Marcy Wheeler is an independent journalist writing about national security and civil liberties. She writes as emptywheel at her eponymous blog, publishes at outlets including the Guardian, Salon, and the Progressive, and appears frequently on television and radio. She is the author of Anatomy of Deceit, a primer on the CIA leak investigation, and liveblogged the Scooter Libby trial.

Marcy has a PhD from the University of Michigan, where she researched the “feuilleton,” a short conversational newspaper form that has proven important in times of heightened censorship. Before and after her time in academics, Marcy provided documentation consulting for corporations in the auto, tech, and energy industries. She lives with her spouse and dog in Grand Rapids, MI.

2 replies
  1. C says:

    I suspect that it is not just about wearing down the reformers although that is, I agree, working. It is also about the election cycle. This issue does not help anyone. Neither the Ds nor Rs want to touch it or be tarred with it and neither one occupies the moral high ground, or what they care about which is the tactical advantage. I suspect that they just want to “get it done” so that they can go back to trolling each other over Obamacare.

    On this issue they, Congress, have no real power because any law they pass just gets ignored and violations are unenforced, and they are largely fine with that.

  2. Bob Stapp says:

    “Wearing down the reformers…”

    Wear ’em down.
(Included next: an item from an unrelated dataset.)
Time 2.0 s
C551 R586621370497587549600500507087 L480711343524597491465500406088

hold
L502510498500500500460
Outlast ’em. Those few words capture the master strategy that has succeeded in turning the United States into a panopticon of control beyond the wildest imagination of Jeremy Bentham. And, I must admit, it is indeed a truly brilliant strategy. Those of us who must spend most of our energy and time just living our lives cannot possibly push back against those who have virtually unlimited resources and all the time in the world to get what they want.
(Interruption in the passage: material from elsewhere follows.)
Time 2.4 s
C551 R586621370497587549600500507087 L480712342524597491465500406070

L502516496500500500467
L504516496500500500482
    I have watched helplessly as this strategy has been rolled out throughout my now 66-year lifetime and we are now at a real turning point. The gates are almost closed and our chances of peaceful change are quickly evaporating. When the “ship hits the sand” it’s going to be nothing short of apocalyptic but, on the other hand, maybe that’s precisely what’s needed.

    I find Chris Hedges dark vision to be sublimely creepy but, as distasteful as I find it, I can’t help but agree.

    “The goals of corporate capitalism are increasingly indistinguishable from the goals of the state. The political and economic systems are subservient to corporate profit. Debate between conventional liberals and conservatives has been replaced by empty political theater and spectacle. Corporations, no matter which politicians are in office, loot the Treasury, escape taxation, push down wages, break unions, dismantle civil society, gut regulation and legal oversight, control information, prosecute endless war and dismantle public institutions and programs that include schools, welfare and Social Security. And elected officials, enriched through our form of legalized corporate bribery, have no intention of halting the process.

    […]

    Our corporate masters will not of their own volition curb their appetite for profits. Human misery and the deadly assault on the ecosystem are good for business. These masters have set in place laws that, when we rise up—and they expect us to rise up—will permit the state to herd us like sheep into military detention camps. Section 1021(b)(2) [of the National Defense Authorization Act (NDAA) ] is but one piece of the legal tyranny now in place to ensure total corporate control. The corporate state also oversees the most pervasive security and surveillance apparatus in human history. It can order the assassination of U.S. citizens. It has abolished habeas corpus. It uses secret evidence to imprison dissidents… . It employs the Espionage Act to criminalize those who expose abuses of power. A ruling elite that accrues for itself this kind of total power, history has shown, eventually uses it.”

    While I greatly appreciate your in-depth analyses, Marcy, and the amazing insight and attention to detail you bring to the most complex and arcane subject matter, when I step back and look at the bigger picture, I despair.